CREATED Jul. 2, 2013
Las Vegas, NV (KTNV) -- Most of us need some professional help when we run into computer problems at home. But with so much private information on our devices these days, it's important to know who you're hiring. But, a Valley man learned the hard way, you've got to do your homework.
"My computer was running a little erratic or slow. I was getting some pop ups and stuff," said Mike Layne.
He didn't have to go far to find help. That's because an IT service company actually called him first.
"They were aware of a problem with my computer through the Microsoft Windows app that I had," said Mike.
It was last month when Mike heard from Microtec Support, "Basically said they were affiliated with Microsoft."
They sent Mike a contract. For $540, Microtec Support would provide a lifetime of anti-virus software. Mike said it sounded like a good deal, so he gave them his credit card number, and the company started the repairs right away.
"He said go get in front of your computer and he had me typing in coded letters, and that gave them access to my computer," explained Mike.
He was told the repair time would be about 24 hours. But he waited 3 days and said he didn't touch his computer. When he finally checked it, he said things were even worse.
"It would have pop-ups and it would just go to different screens. It was real hard to turn on, to even gain access to," said Mike.

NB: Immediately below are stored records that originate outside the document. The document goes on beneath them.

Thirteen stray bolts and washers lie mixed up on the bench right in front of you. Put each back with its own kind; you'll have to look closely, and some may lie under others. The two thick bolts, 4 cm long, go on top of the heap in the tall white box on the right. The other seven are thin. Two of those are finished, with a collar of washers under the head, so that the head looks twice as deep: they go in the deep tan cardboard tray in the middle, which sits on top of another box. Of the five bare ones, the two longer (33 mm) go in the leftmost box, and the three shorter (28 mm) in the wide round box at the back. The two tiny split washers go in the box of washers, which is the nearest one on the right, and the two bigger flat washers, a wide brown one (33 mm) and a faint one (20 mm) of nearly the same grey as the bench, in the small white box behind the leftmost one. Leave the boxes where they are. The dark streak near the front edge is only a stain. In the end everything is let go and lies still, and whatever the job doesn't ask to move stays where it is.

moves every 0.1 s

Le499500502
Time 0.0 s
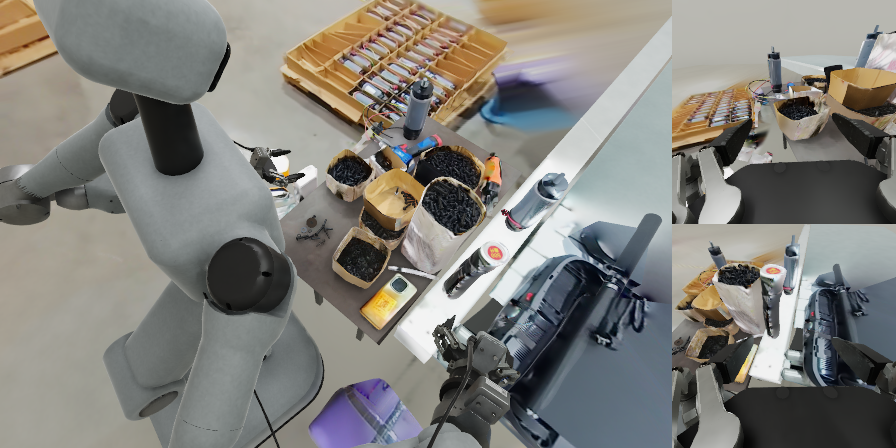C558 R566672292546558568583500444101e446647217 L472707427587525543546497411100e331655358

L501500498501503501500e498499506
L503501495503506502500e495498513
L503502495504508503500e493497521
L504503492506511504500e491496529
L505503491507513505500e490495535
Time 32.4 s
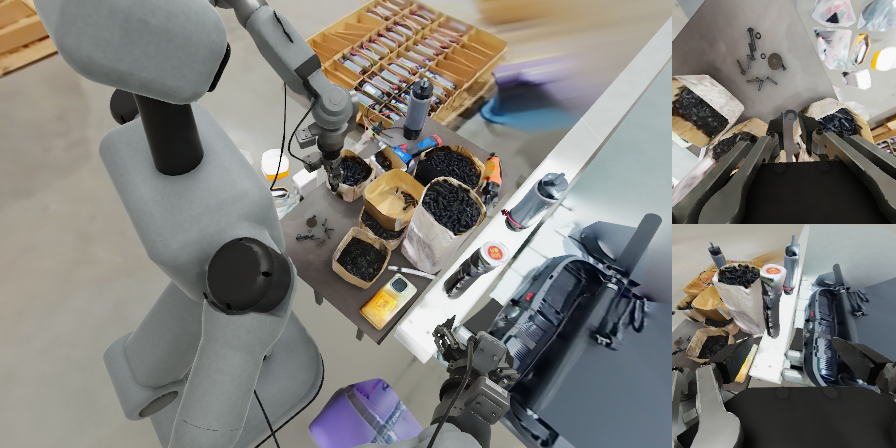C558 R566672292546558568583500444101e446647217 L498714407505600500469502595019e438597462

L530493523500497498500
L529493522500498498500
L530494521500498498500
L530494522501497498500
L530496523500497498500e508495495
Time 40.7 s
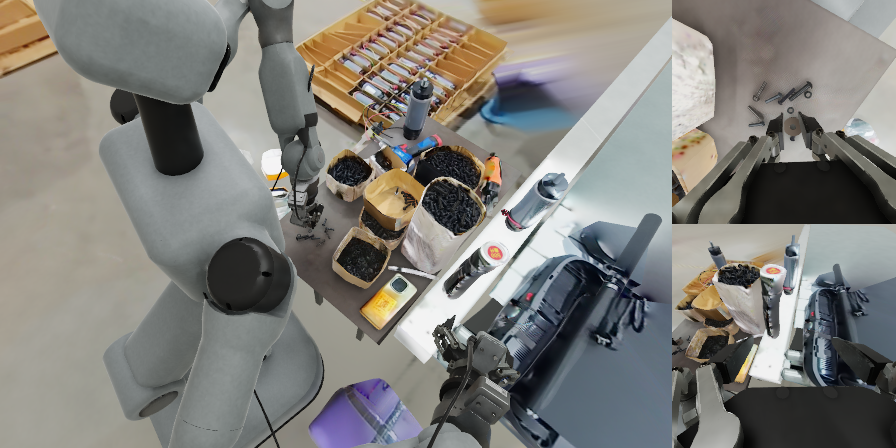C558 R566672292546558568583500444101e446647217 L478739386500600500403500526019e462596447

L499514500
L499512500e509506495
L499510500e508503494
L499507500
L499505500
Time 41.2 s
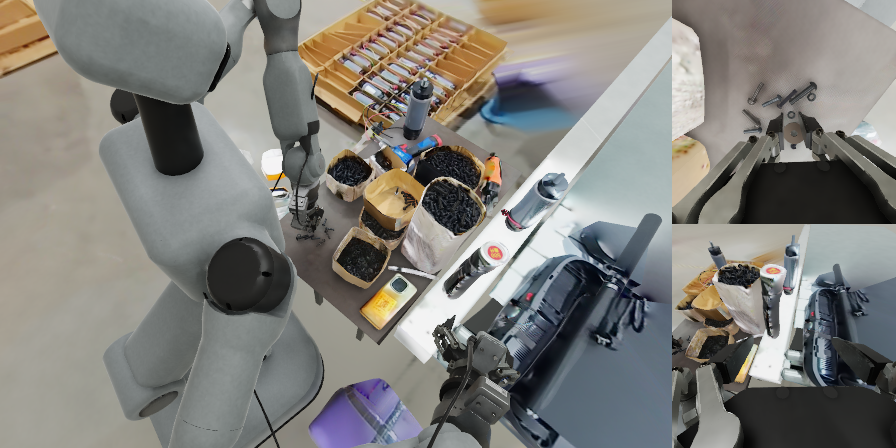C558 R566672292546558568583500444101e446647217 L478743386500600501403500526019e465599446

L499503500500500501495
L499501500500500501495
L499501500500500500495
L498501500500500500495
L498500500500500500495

He said he called Microtec Support, and they offered to try fixing it again.
"I said I don't want you touching my computer anymore. You've ruined it to the point where, I might have to buy a new one," said Mike.
That's when he decided to call Contact 13, and we reached out to Microtec Support. The Florida-based company said they installed anti-virus software and all the essential tools to protect Mike's computer. The company said everything was working when they were done, and that Mike actually filled out what they call a "satisfaction note."

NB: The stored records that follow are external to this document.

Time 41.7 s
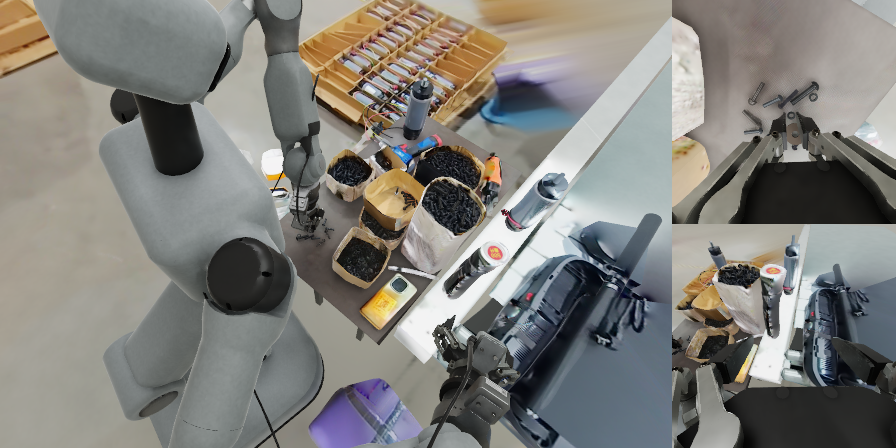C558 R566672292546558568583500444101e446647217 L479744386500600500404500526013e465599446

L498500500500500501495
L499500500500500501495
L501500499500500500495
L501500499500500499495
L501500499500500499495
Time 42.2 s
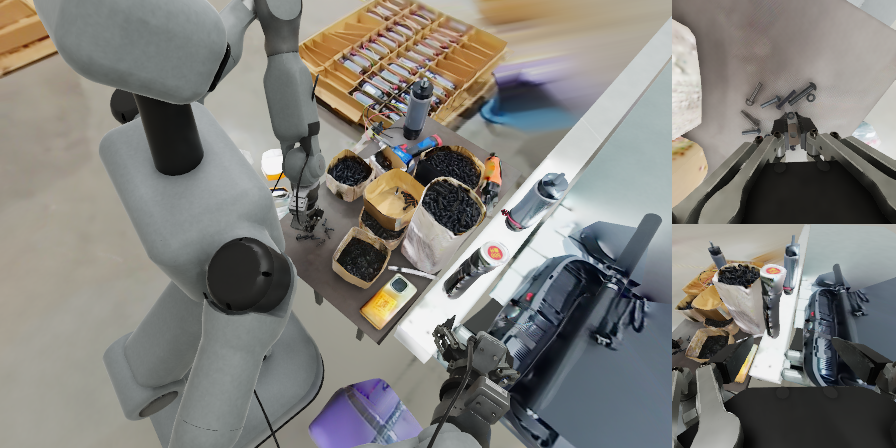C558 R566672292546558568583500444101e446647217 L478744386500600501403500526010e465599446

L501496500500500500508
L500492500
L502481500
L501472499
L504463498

But Mike said he never completed anything like that. Microtec Support also said they were contacted by Mike's credit card company, and had to refund his money. Again, Mike said not true. He does want his money back and paying with his credit card does give Mike some recourse. But he said he hasn't started the process of disputing the charges, and none of the money has been refunded to his account. And that's not all. Remember how this all started?
"These guys kept calling me," said Mike.
He said he got several unsolicited phone calls from Microtec Support before hiring them. Contact 13 spoke with local IT service provider Anexeon, which said it is possible for someone to see what's happening on your computer. But only if you willingly give them access, or you unknowingly download malware onto your device.
Contact 13 wondered how Microtec Support, located in Florida, knew Mike was having computer problems here in Nevada. They didn't answer that question. But Microtec Support is now accusing Mike of fraud, for trying to get his money back after receiving their service.
So what should you do, if you need help with your computer?
"You want to actually vet these companies before you actually hand over your computer or give them access to your computer," said Katie Robison with the Better Business Bureau of Southern Nevada.
She said get at least 3 bids. If you can, pick a company with a physical location you can actually visit. And before handing over your device, "You want to back up your entire computer. Back up all of your files."
In Mike's case, he didn't do that. And he said that worries him, because he doesn't know who may have gained access to his personal info, "I have some information. My daughter has a lot of her information on there. My wife has some, probably our social security numbers, our birth dates."
So here's the Contact 13 bottom line. Before you hand over your computer for repairs, make the initial call to the business, so you know exactly who you're dealing with.
We reached out to Microsoft to confirm if Microtec Support is affiliated. Microsoft wouldn't comment specifically about Microtec Support.
If you have an issue after getting calls about computer repair or other services, you can file a complaint with the Federal Trade Commission.